Diglee et l’étiquette « Girly »

Diglee est une illustratrice de BD, étiquetée « girly ». Sur son blog, elle revient sur son parcours et réfléchit à tout ce que cette étiquette implique, et coûte aux jeunes femmes dans l'univers de la BD.

Diglee et l’étiquette « Girly »

Vous connaissez sans doute Diglee, pour ses dessins sur madmoiZelle et son Street Style ! Elle a également publié plusieurs albums, dont « autobiographie d’une fille gaga ».

Le « girly », cette étiquette bien collante

Sur son blog, Diglee revient sur son parcours, et notamment sur le style « girly » dans lequel elle s’est d’abord amusée, mais s’y est ensuite retrouvée cantonnée (par les médias, les éditeurs…)

Le problème n’est pas de réfuter complètement tout ce qui est perçu comme étant « girly ». Après tout, on peut bien aimer le shopping sans être une poule écervelée, on peut s’intéresser à l’art et à la culture sans être une « nerd » allergique au fond de teint. Pourquoi cantonner systématiquement les filles dans des catégories caricaturales ?

Et surtout, pourquoi partir du principe que si c’est une fille qui raconte ces « trucs de filles », ça n’intéresse nécessairement qu’un public féminin ? Diglee interroge le clivage de genre très fort qui persiste dans l’univers de la BD.

« Quand l’étiquette du « Girly » est arrivée, j’ai cru bon d’en jouer, de me l’approprier, d’en rire.
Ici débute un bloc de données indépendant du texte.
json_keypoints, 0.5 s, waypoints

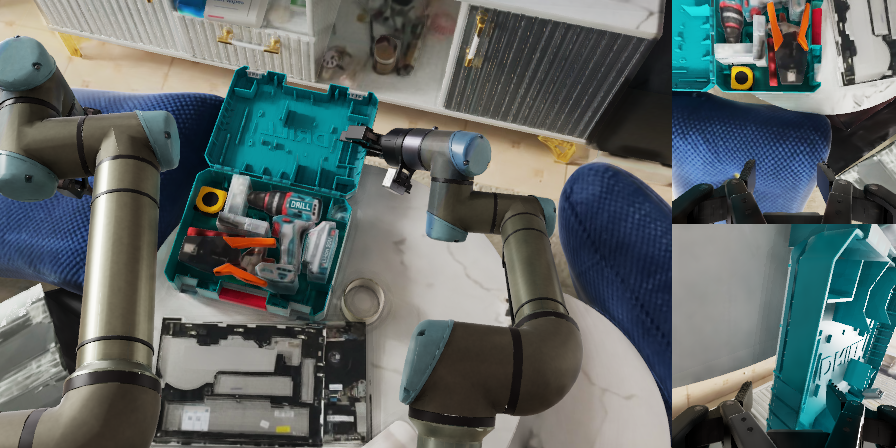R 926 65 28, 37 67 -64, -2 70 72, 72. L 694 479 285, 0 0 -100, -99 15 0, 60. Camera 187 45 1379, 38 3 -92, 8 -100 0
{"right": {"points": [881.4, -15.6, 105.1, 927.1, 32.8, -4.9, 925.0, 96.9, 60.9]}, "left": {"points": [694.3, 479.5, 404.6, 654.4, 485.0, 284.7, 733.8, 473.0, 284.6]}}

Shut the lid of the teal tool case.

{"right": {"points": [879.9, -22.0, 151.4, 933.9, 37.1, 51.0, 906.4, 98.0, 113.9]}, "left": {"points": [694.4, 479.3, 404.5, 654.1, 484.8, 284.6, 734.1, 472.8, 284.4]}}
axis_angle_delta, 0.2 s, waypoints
Un élément isolé mis en lumière par ci par là pour la blague, c’était drôle. Jusqu’à ce que cet infime, cette bribe, cet échantillon prenne le dessus, englobe tout mon travail, et annihile tout effort d’écriture, de réflexion, d’émotion.
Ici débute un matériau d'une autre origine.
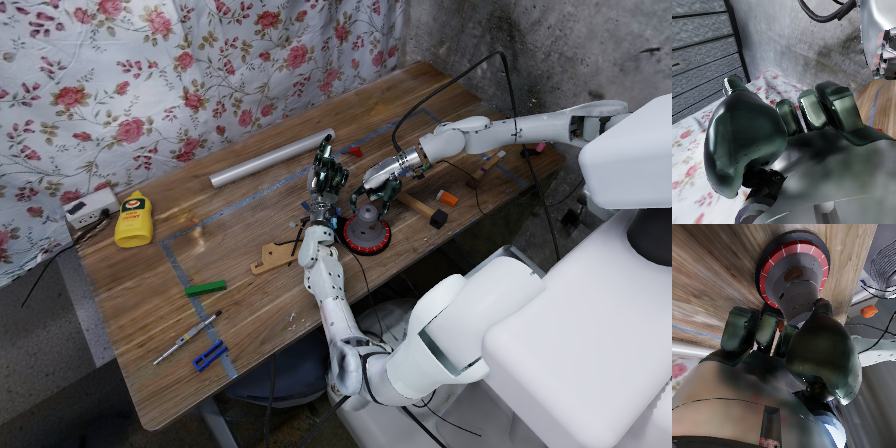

Sur mon blog, j’ai parlé de tout. J’ai parlé de la famille, du rapport au corps, de la prise d’indépendance, d’amitié, de harcèlement de rue, de règles, de voyages, de découvertes, de deuil, de chats, des bouffe, d’amour, de sexe, parfois… de relations, beaucoup. En 7 ans de confessions, je réalise que n’en ressort souvent que ce qu’on veut faire passer pour le plus creux, le plus inutile.

En voulant rire de ma superficialité ponctuellement, je l’ai fait exister davantage, je l’ai érigée en vérité, et me suis enfermée dans une image réductrice que je pensais pourtant combattre. »

La suite est à lire sur le blog de Diglee : Foie gras et chapeaux cloche.

Clemence Bodoc

Salut toi <3

Je suis la rédactrice en chef de madmoiZelle.com, mais j'écris aussi des articles d'actu, société, politique, vie professionnelle & quelques témoignages parfois pour cette communauté fantastique que sont les lectrices de <3 madmoiZelle.com <3

Dans mes messages ici, je pratique les règles de proximité et de majorité dans les accords grammaticaux (parce que les règles actuelles sont encore sexistes, et que fuck patriarchy :rockon:

Exemples :
- 1 000 femmes et un homme sont allées voter (= majorité au féminin)
- Maxime, Victor et Joséphine sont allées voter (= proximité du féminin)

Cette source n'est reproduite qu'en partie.